Add to your Cargo.toml:

[dependencies]
adaptive-pipeline = "1.0"
adaptive-pipeline-domain = "1.0"  # For pure domain logic
adaptive-pipeline-bootstrap = "1.0"  # For platform abstraction

See the adaptive-pipeline README for library usage examples.

First Run

# Create a test file
dd if=/dev/urandom of=test.dat bs=1M count=100

# Process with compression + encryption
adaptive-pipeline process \
  --input test.dat \
  --output test.adapipe \
  --compress \
  --encrypt

# Check output
ls -lh test.adapipe

# Restore original
adaptive-pipeline restore \
  --input test.adapipe \
  --output restored.dat

# Verify integrity
diff test.dat restored.dat

📟 Command Line Reference

Global Options

adaptive-pipeline [OPTIONS] <COMMAND>

Options:
  -v, --verbose              Enable verbose logging
  -c, --config <PATH>        Configuration file path
      --cpu-threads <N>      Override CPU worker thread count (default: num_cpus - 1)
      --io-threads <N>       Override I/O worker thread count (default: auto-detect)
      --storage-type <TYPE>  Storage device type: nvme, ssd, hdd (default: auto)
      --channel-depth <N>    Channel depth for pipeline stages (default: 4)
  -h, --help                 Print help
  -V, --version              Print version

Commands

process - Process File Through Pipeline

Process a file through a configured pipeline with compression, encryption, or validation.

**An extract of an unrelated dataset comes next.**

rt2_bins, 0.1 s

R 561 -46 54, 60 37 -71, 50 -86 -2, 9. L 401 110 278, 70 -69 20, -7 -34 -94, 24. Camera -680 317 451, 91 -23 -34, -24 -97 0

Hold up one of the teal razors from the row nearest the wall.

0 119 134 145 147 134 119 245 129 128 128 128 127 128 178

adaptive-pipeline process --input <FILE> --output <FILE> --pipeline <NAME> [OPTIONS]

Options:
  -i, --input <FILE>         Input file path
  -o, --output <FILE>        Output file path (.adapipe)
  -p, --pipeline <NAME>      Pipeline name (e.g., "compress-encrypt")
      --chunk-size-mb <MB>   Chunk size in MB (default: adaptive)
      --workers <N>          Number of parallel workers (default: adaptive)

Examples:
  # Process with default pipeline
  pipeline process -i large.dat -o large.adapipe -p compress-encrypt

  # Process with custom settings
  pipeline process -i data.bin -o data.adapipe -p secure \
    --chunk-size-mb 16 --workers 8

  # Process on NVMe with optimized I/O
  pipeline process -i huge.dat -o huge.adapipe -p fast \
    --storage-type nvme --io-threads 24

create - Create New Pipeline

Create a new processing pipeline with custom stages.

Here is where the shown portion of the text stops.